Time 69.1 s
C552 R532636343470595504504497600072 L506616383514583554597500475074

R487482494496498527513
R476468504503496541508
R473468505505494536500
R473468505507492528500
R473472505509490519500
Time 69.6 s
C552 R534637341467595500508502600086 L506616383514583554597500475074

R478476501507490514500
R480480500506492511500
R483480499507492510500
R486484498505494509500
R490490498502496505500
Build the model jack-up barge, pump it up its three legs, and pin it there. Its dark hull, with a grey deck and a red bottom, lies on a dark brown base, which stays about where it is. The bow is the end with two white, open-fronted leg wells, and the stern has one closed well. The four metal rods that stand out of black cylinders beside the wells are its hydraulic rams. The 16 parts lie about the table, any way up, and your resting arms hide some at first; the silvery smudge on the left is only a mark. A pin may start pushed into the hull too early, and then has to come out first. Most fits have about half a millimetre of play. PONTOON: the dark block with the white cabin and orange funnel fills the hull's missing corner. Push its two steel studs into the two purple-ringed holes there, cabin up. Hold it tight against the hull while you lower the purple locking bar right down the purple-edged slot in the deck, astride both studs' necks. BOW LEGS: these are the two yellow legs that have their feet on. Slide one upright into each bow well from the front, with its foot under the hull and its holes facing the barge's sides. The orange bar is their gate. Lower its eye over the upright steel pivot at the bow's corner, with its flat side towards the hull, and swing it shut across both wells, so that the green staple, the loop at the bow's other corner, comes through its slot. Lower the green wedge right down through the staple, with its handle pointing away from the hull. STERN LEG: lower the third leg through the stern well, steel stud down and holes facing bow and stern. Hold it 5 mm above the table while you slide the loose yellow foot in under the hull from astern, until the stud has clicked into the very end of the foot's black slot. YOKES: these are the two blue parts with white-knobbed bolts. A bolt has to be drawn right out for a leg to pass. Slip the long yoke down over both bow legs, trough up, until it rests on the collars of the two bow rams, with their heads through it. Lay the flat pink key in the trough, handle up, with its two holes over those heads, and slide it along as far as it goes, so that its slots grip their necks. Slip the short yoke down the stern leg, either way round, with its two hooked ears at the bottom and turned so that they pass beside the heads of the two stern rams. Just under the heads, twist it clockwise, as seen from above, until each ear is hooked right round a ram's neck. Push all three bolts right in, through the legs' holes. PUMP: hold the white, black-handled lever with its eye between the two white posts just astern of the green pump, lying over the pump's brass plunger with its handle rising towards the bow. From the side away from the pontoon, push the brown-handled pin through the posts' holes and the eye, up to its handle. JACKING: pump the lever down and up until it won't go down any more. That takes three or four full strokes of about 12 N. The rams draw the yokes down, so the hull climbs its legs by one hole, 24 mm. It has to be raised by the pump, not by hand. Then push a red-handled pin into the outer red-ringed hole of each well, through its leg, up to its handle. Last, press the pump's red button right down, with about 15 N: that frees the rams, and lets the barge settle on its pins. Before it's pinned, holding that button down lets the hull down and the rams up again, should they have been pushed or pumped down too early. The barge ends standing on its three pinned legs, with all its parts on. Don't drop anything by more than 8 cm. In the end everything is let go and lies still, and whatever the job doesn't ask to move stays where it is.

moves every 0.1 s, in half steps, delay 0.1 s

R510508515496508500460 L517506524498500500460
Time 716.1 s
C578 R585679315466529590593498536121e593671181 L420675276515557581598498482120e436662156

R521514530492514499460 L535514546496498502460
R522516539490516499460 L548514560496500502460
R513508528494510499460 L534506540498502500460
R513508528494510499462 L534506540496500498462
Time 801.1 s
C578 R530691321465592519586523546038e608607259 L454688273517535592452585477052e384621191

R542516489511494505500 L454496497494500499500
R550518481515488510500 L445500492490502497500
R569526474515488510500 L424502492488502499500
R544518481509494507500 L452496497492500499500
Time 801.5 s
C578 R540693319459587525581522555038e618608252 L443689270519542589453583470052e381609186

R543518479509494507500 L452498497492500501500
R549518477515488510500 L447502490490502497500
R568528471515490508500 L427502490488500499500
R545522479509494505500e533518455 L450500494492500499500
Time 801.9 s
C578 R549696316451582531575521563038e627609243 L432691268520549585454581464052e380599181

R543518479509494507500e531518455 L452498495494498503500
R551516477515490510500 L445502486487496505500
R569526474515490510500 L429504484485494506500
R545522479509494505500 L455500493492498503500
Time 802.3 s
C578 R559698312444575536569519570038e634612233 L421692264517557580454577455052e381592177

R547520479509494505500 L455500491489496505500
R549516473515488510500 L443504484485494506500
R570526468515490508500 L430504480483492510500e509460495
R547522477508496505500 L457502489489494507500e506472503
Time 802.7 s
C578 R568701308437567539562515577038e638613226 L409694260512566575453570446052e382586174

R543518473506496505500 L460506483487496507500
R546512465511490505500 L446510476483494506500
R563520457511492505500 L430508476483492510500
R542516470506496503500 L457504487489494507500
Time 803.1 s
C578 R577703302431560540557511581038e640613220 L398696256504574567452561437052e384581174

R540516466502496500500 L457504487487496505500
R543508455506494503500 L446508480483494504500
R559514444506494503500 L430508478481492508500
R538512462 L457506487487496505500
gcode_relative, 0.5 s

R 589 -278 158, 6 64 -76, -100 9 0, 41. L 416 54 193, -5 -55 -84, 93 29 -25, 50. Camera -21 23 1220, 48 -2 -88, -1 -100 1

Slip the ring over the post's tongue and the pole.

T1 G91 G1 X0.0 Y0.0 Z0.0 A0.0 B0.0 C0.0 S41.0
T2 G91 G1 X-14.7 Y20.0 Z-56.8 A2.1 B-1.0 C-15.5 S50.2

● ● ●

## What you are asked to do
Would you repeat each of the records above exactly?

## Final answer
Time 69.1 s
C552 R532636343470595504504497600072 L506616383514583554597500475074

R487482494496498527513
R476468504503496541508
R473468505505494536500
R473468505507492528500
R473472505509490519500
Time 69.6 s
C552 R534637341467595500508502600086 L506616383514583554597500475074

R478476501507490514500
R480480500506492511500
R483480499507492510500
R486484498505494509500
R490490498502496505500
Build the model jack-up barge, pump it up its three legs, and pin it there. Its dark hull, with a grey deck and a red bottom, lies on a dark brown base, which stays about where it is. The bow is the end with two white, open-fronted leg wells, and the stern has one closed well. The four metal rods that stand out of black cylinders beside the wells are its hydraulic rams. The 16 parts lie about the table, any way up, and your resting arms hide some at first; the silvery smudge on the left is only a mark. A pin may start pushed into the hull too early, and then has to come out first. Most fits have about half a millimetre of play. PONTOON: the dark block with the white cabin and orange funnel fills the hull's missing corner. Push its two steel studs into the two purple-ringed holes there, cabin up. Hold it tight against the hull while you lower the purple locking bar right down the purple-edged slot in the deck, astride both studs' necks. BOW LEGS: these are the two yellow legs that have their feet on. Slide one upright into each bow well from the front, with its foot under the hull and its holes facing the barge's sides. The orange bar is their gate. Lower its eye over the upright steel pivot at the bow's corner, with its flat side towards the hull, and swing it shut across both wells, so that the green staple, the loop at the bow's other corner, comes through its slot. Lower the green wedge right down through the staple, with its handle pointing away from the hull. STERN LEG: lower the third leg through the stern well, steel stud down and holes facing bow and stern. Hold it 5 mm above the table while you slide the loose yellow foot in under the hull from astern, until the stud has clicked into the very end of the foot's black slot. YOKES: these are the two blue parts with white-knobbed bolts. A bolt has to be drawn right out for a leg to pass. Slip the long yoke down over both bow legs, trough up, until it rests on the collars of the two bow rams, with their heads through it. Lay the flat pink key in the trough, handle up, with its two holes over those heads, and slide it along as far as it goes, so that its slots grip their necks. Slip the short yoke down the stern leg, either way round, with its two hooked ears at the bottom and turned so that they pass beside the heads of the two stern rams. Just under the heads, twist it clockwise, as seen from above, until each ear is hooked right round a ram's neck. Push all three bolts right in, through the legs' holes. PUMP: hold the white, black-handled lever with its eye between the two white posts just astern of the green pump, lying over the pump's brass plunger with its handle rising towards the bow. From the side away from the pontoon, push the brown-handled pin through the posts' holes and the eye, up to its handle. JACKING: pump the lever down and up until it won't go down any more. That takes three or four full strokes of about 12 N. The rams draw the yokes down, so the hull climbs its legs by one hole, 24 mm. It has to be raised by the pump, not by hand. Then push a red-handled pin into the outer red-ringed hole of each well, through its leg, up to its handle. Last, press the pump's red button right down, with about 15 N: that frees the rams, and lets the barge settle on its pins. Before it's pinned, holding that button down lets the hull down and the rams up again, should they have been pushed or pumped down too early. The barge ends standing on its three pinned legs, with all its parts on. Don't drop anything by more than 8 cm. In the end everything is let go and lies still, and whatever the job doesn't ask to move stays where it is.

moves every 0.1 s, in half steps, delay 0.1 s

R510508515496508500460 L517506524498500500460
Time 716.1 s
C578 R585679315466529590593498536121e593671181 L420675276515557581598498482120e436662156

R521514530492514499460 L535514546496498502460
R522516539490516499460 L548514560496500502460
R513508528494510499460 L534506540498502500460
R513508528494510499462 L534506540496500498462
Time 801.1 s
C578 R530691321465592519586523546038e608607259 L454688273517535592452585477052e384621191

R542516489511494505500 L454496497494500499500
R550518481515488510500 L445500492490502497500
R569526474515488510500 L424502492488502499500
R544518481509494507500 L452496497492500499500
Time 801.5 s
C578 R540693319459587525581522555038e618608252 L443689270519542589453583470052e381609186

R543518479509494507500 L452498497492500501500
R549518477515488510500 L447502490490502497500
R568528471515490508500 L427502490488500499500
R545522479509494505500e533518455 L450500494492500499500
Time 801.9 s
C578 R549696316451582531575521563038e627609243 L432691268520549585454581464052e380599181

R543518479509494507500e531518455 L452498495494498503500
R551516477515490510500 L445502486487496505500
R569526474515490510500 L429504484485494506500
R545522479509494505500 L455500493492498503500
Time 802.3 s
C578 R559698312444575536569519570038e634612233 L421692264517557580454577455052e381592177

R547520479509494505500 L455500491489496505500
R549516473515488510500 L443504484485494506500
R570526468515490508500 L430504480483492510500e509460495
R547522477508496505500 L457502489489494507500e506472503
Time 802.7 s
C578 R568701308437567539562515577038e638613226 L409694260512566575453570446052e382586174

R543518473506496505500 L460506483487496507500
R546512465511490505500 L446510476483494506500
R563520457511492505500 L430508476483492510500
R542516470506496503500 L457504487489494507500
Time 803.1 s
C578 R577703302431560540557511581038e640613220 L398696256504574567452561437052e384581174

R540516466502496500500 L457504487487496505500
R543508455506494503500 L446508480483494504500
R559514444506494503500 L430508478481492508500
R538512462 L457506487487496505500
gcode_relative, 0.5 s

R 589 -278 158, 6 64 -76, -100 9 0, 41. L 416 54 193, -5 -55 -84, 93 29 -25, 50. Camera -21 23 1220, 48 -2 -88, -1 -100 1

Slip the ring over the post's tongue and the pole.

T1 G91 G1 X0.0 Y0.0 Z0.0 A0.0 B0.0 C0.0 S41.0
T2 G91 G1 X-14.7 Y20.0 Z-56.8 A2.1 B-1.0 C-15.5 S50.2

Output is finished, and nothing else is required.